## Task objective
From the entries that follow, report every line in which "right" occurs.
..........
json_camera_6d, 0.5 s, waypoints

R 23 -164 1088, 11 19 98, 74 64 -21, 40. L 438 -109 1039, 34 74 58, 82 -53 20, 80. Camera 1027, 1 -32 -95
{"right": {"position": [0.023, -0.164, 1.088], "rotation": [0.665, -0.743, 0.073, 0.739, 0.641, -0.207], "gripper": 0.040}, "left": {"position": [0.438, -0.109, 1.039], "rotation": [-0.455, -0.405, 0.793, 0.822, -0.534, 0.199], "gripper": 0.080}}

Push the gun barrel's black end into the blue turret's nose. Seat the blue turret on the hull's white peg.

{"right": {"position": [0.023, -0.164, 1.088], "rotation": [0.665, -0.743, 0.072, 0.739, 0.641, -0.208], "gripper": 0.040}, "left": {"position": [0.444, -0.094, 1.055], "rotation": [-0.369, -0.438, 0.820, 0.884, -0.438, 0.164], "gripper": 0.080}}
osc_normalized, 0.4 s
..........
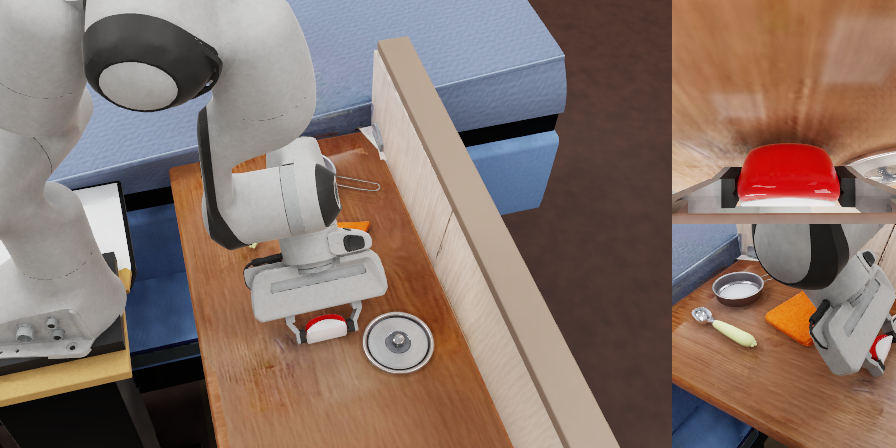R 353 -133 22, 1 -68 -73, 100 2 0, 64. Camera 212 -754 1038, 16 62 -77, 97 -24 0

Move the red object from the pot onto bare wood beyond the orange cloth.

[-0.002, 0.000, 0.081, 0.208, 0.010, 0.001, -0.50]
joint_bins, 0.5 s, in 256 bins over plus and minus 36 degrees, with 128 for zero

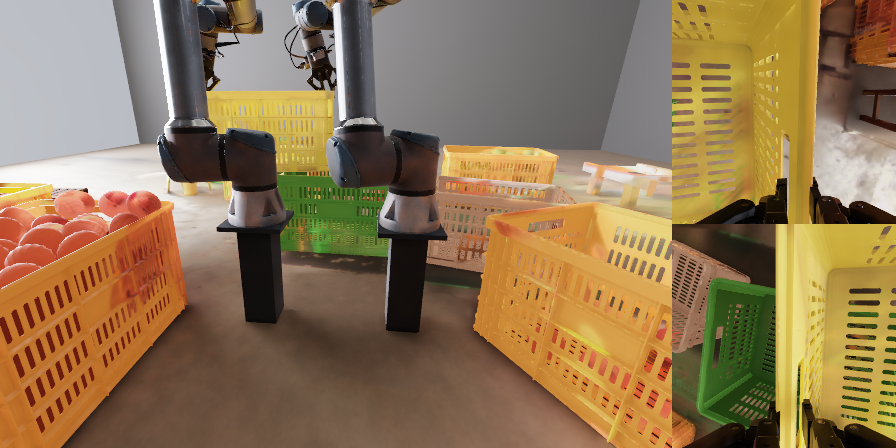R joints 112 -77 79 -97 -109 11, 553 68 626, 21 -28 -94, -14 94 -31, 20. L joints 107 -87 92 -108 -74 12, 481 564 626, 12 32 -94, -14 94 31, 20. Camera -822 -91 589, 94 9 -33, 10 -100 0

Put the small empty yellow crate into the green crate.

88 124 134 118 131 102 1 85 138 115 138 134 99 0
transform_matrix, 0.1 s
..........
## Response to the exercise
{"right": {"position": [0.023, -0.164, 1.088], "rotation": [0.665, -0.743, 0.073, 0.739, 0.641, -0.207], "gripper": 0.040}, "left": {"position": [0.438, -0.109, 1.039], "rotation": [-0.455, -0.405, 0.793, 0.822, -0.534, 0.199], "gripper": 0.080}}
{"right": {"position": [0.023, -0.164, 1.088], "rotation": [0.665, -0.743, 0.072, 0.739, 0.641, -0.208], "gripper": 0.040}, "left": {"position": [0.444, -0.094, 1.055], "rotation": [-0.369, -0.438, 0.820, 0.884, -0.438, 0.164], "gripper": 0.080}}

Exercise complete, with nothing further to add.